United State’s First Offshore Wind Farm Approved
After nine long years, Ken Salazar, Secretary of the Interior, approved the United State’s first off-shore wind project, Cape Wind, in Nantucket, Massachusetts on April 28th. Cape Wind is the first offshore wind farm ever approved in the United States.
The wind farm project will be located in an area off Nantucket Island called Horseshoe Shoal and will consist of 130 wind turbines that will have a capacity of 420 MW – which has the promise to provide 75% of the electricity needs for both Nantucket and Cape Cod, MA.
Although the U.S. leads the world in wind power, other countries have taken a significant lead in the use of offshore wind for renewable energy. According to journalist Megan Treacy, that’s important “because offshore wind is stronger, more consistent and near coastal population centers, meaning more power generation, less gaps in electricity and no need for huge transmission networks (like those needed to distribute wind energy in the middle of the country).“
The www.CapeWind.org website states that the wind farm will also contribute to helping to clean the environment and air, to reducing dependence on foreign energy, to helping stabilize electric costs and to creating new jobs.

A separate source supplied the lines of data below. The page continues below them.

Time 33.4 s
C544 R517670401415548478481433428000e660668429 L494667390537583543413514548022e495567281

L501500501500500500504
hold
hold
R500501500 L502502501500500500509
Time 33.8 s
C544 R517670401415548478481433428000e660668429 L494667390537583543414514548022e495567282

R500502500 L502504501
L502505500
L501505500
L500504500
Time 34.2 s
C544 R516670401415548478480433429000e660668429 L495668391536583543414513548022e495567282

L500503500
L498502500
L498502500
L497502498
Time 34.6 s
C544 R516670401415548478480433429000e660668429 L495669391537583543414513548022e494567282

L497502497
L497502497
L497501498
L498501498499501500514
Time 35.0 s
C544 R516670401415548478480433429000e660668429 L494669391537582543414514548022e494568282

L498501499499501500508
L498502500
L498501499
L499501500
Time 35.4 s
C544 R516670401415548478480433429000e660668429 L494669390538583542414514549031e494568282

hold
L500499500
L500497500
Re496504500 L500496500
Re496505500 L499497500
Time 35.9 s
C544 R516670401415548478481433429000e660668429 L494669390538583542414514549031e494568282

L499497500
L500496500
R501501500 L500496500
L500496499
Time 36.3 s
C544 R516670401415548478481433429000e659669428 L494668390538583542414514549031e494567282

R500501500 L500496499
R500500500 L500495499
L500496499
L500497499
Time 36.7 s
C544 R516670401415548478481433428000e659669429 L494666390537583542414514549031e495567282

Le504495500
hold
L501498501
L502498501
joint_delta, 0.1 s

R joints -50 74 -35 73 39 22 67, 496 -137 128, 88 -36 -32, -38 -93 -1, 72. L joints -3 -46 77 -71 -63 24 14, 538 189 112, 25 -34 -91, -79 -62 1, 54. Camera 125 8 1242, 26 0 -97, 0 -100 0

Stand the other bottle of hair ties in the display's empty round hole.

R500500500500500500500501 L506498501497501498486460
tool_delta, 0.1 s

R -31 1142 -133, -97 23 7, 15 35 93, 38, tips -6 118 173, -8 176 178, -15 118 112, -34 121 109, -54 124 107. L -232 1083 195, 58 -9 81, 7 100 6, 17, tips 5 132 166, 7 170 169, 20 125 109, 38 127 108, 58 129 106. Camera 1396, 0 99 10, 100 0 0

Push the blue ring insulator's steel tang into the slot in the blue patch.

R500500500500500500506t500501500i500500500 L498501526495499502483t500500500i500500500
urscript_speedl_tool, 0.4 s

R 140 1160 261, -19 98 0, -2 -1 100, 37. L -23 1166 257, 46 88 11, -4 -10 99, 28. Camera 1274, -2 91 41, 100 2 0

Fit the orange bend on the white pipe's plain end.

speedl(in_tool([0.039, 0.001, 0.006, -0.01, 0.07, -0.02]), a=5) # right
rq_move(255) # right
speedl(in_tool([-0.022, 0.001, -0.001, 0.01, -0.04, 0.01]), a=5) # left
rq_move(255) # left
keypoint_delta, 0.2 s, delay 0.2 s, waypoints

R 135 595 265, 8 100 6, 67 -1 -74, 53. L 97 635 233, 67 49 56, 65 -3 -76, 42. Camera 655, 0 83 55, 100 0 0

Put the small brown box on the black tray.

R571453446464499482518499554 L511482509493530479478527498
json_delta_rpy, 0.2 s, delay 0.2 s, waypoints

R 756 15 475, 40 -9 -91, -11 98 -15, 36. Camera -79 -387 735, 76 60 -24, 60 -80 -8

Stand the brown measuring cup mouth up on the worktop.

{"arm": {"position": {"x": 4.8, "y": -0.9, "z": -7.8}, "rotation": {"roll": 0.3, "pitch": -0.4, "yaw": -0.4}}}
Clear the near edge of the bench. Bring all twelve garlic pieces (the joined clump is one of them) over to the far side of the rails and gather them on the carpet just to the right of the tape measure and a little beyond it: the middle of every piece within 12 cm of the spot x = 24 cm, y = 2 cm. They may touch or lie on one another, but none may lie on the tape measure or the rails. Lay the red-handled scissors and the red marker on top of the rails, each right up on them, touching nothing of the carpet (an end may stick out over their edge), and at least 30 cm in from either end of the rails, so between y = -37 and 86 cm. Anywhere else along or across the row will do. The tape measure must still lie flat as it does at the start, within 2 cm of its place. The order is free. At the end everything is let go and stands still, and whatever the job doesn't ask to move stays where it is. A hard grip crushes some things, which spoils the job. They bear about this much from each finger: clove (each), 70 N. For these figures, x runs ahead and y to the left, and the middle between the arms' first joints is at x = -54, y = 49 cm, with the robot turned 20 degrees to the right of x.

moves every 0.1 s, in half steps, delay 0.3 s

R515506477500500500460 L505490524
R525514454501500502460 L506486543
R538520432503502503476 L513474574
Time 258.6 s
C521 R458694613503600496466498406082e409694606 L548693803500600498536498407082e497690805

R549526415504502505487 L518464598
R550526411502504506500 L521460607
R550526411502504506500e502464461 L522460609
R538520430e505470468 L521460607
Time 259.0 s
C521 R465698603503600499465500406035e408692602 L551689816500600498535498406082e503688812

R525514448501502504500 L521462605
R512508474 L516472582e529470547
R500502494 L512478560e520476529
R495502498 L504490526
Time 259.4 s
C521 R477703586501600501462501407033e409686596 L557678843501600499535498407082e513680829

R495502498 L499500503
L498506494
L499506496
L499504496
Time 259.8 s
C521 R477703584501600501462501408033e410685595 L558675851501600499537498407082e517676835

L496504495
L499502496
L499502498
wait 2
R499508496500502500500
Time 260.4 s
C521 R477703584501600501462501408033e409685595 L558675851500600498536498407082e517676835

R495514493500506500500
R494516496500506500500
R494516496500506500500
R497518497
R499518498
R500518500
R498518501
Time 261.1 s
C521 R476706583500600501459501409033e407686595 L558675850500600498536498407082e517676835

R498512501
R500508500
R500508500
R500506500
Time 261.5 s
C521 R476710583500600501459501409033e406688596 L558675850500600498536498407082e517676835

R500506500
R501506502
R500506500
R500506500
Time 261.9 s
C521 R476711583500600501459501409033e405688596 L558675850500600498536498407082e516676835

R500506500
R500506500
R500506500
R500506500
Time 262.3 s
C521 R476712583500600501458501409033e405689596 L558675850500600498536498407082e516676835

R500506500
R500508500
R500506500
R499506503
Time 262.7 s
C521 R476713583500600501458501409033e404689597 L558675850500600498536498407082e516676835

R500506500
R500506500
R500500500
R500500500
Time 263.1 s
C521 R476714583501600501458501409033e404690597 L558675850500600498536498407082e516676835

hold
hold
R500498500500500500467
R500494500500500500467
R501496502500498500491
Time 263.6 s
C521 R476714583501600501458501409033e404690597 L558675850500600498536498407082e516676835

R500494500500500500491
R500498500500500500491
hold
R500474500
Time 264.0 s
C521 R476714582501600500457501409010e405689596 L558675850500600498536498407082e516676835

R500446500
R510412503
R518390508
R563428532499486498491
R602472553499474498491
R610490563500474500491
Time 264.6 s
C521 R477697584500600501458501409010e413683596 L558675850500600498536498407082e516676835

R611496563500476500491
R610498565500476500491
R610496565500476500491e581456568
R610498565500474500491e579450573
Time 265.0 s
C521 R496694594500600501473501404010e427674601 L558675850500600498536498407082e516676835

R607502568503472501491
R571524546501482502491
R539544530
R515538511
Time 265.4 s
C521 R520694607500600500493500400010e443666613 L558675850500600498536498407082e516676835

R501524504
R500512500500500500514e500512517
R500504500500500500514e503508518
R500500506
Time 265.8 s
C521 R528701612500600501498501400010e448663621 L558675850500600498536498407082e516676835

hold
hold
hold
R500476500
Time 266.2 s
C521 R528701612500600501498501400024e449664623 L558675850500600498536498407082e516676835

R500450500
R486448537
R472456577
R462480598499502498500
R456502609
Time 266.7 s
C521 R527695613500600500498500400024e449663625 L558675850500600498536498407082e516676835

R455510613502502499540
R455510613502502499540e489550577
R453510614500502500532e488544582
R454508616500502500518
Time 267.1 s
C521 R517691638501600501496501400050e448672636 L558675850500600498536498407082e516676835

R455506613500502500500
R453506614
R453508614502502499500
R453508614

As a nine year timeline would indicate, the project was almost analyzed and debated to its death. Although environmentalists are applauding Salazar’s decision, there are still significant local opponents to the project. Jim Gordon, President of the Cape Wind project, is asking everyone to join in and help in the completion of the project. That cooperation should also help establish Massachusetts as a leader in offshore wind power.